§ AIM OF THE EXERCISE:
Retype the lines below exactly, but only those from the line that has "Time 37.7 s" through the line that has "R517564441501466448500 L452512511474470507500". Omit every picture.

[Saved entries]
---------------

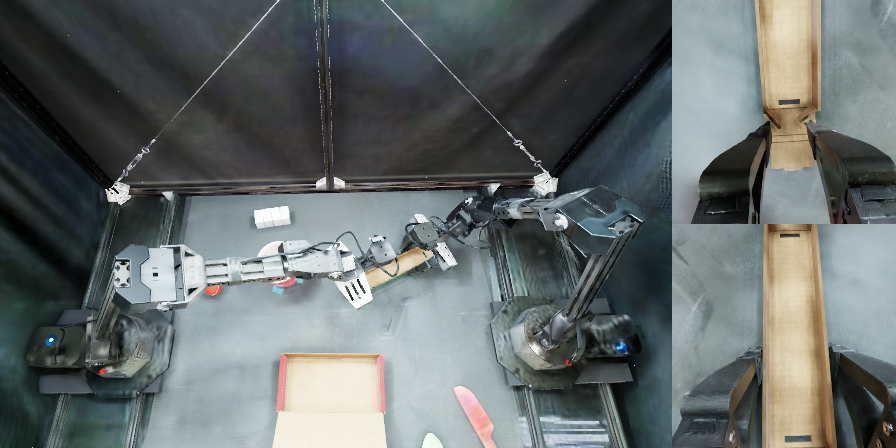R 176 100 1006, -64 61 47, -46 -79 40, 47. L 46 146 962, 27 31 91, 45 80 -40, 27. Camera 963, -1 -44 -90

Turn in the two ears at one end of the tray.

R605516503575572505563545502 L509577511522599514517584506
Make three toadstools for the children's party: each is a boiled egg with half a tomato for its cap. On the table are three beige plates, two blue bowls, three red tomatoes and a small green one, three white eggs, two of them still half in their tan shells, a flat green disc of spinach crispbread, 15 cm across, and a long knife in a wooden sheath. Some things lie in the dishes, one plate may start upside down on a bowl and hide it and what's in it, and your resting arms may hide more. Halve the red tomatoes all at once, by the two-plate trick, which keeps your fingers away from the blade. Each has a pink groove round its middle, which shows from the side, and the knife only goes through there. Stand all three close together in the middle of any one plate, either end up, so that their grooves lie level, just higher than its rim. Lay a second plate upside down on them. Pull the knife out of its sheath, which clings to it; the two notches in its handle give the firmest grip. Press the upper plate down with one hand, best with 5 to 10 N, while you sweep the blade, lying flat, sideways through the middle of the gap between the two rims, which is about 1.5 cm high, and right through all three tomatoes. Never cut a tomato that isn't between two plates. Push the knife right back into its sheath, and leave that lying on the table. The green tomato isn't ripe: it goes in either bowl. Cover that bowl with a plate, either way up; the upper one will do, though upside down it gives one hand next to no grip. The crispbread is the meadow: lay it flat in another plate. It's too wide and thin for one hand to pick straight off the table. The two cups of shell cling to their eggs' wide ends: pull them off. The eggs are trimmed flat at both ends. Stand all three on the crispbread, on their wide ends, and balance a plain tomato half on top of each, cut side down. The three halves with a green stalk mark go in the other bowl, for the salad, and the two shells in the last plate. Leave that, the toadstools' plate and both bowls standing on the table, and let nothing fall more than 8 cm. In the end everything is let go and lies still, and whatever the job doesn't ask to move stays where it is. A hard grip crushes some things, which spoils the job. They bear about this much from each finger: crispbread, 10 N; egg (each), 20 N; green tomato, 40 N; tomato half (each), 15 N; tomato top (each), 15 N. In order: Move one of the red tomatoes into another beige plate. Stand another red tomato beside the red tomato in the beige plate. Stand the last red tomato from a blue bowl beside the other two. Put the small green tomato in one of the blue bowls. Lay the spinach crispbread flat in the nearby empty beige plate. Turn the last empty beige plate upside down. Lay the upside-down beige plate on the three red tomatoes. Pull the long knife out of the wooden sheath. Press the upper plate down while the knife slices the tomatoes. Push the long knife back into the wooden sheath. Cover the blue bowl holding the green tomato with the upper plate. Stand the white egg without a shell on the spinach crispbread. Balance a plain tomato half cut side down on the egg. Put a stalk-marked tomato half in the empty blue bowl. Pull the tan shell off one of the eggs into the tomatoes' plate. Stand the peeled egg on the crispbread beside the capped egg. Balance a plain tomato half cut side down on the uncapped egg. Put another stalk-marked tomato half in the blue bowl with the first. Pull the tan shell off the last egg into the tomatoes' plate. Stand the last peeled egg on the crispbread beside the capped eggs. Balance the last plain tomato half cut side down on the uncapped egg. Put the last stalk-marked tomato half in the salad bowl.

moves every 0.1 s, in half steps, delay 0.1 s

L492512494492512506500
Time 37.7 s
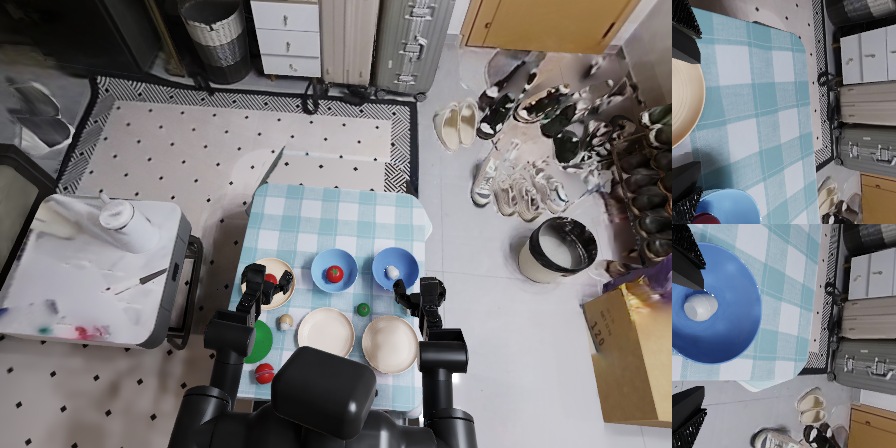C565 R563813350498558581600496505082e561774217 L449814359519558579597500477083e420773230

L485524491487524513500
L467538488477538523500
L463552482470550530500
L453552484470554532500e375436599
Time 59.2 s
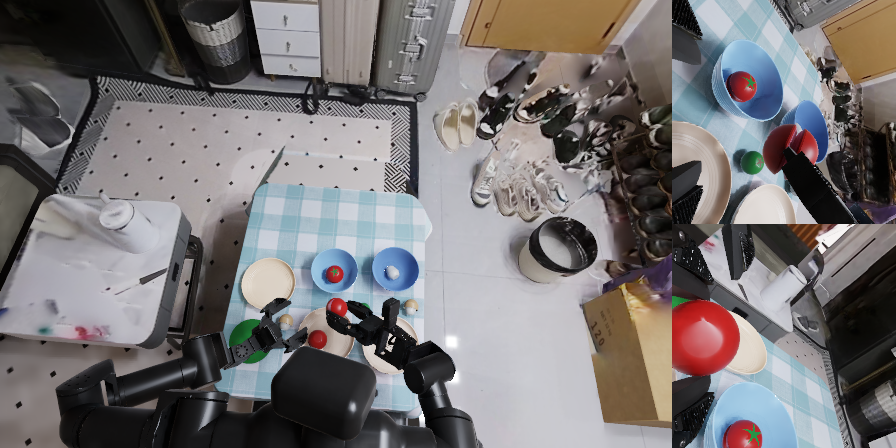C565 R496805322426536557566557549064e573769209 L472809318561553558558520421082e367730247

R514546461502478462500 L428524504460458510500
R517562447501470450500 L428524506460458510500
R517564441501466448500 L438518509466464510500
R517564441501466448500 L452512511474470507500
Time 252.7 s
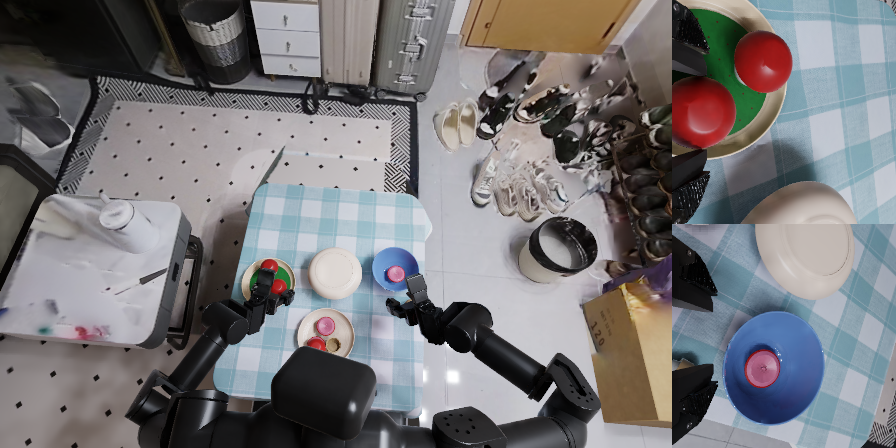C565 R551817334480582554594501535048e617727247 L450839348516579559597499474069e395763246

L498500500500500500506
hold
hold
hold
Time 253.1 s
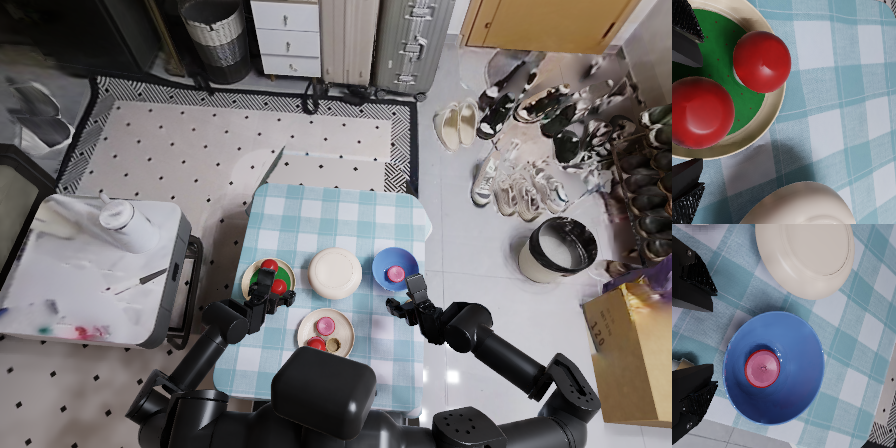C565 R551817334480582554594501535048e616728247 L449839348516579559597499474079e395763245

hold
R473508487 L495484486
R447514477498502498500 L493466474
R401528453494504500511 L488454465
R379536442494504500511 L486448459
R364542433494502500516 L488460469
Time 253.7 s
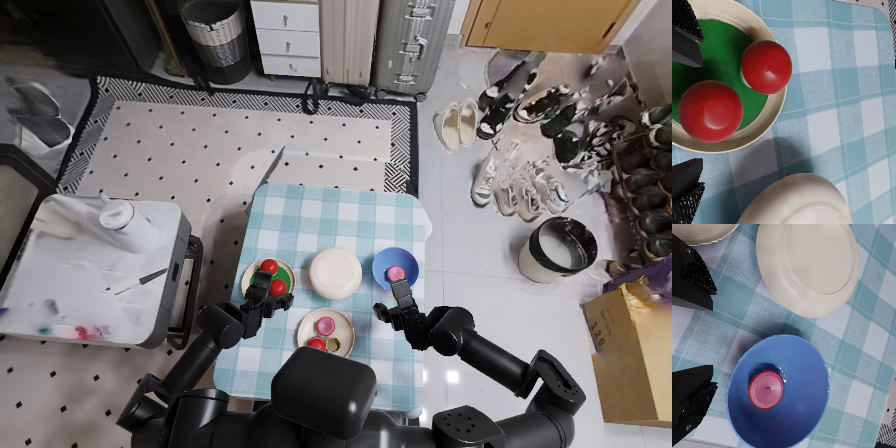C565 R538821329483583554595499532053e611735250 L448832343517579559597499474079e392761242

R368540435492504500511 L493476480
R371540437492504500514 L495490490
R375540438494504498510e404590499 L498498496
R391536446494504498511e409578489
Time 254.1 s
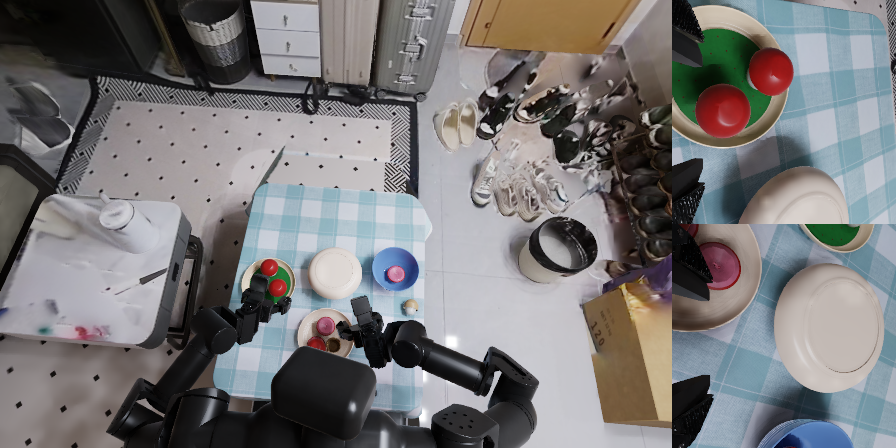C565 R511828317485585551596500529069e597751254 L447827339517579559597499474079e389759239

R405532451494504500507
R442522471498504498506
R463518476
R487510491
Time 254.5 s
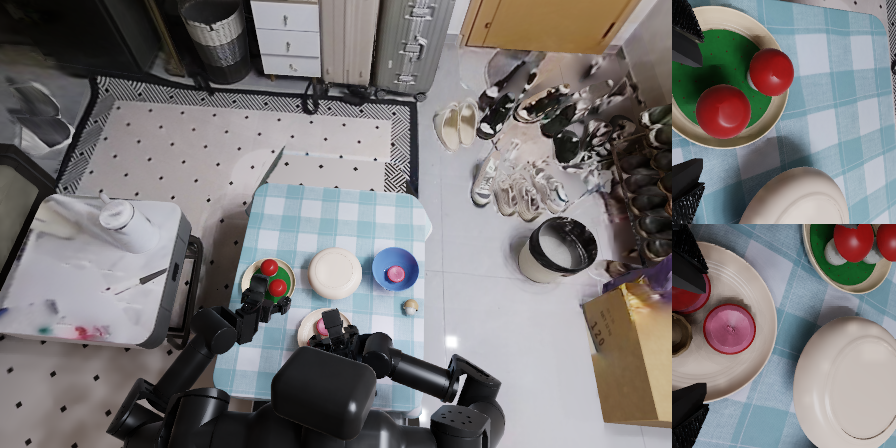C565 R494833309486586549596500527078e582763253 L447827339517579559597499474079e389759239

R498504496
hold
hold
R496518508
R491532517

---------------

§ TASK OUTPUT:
Time 37.7 s
C565 R563813350498558581600496505082e561774217 L449814359519558579597500477083e420773230

L485524491487524513500
L467538488477538523500
L463552482470550530500
L453552484470554532500e375436599
Time 59.2 s
C565 R496805322426536557566557549064e573769209 L472809318561553558558520421082e367730247

R514546461502478462500 L428524504460458510500
R517562447501470450500 L428524506460458510500
R517564441501466448500 L438518509466464510500
R517564441501466448500 L452512511474470507500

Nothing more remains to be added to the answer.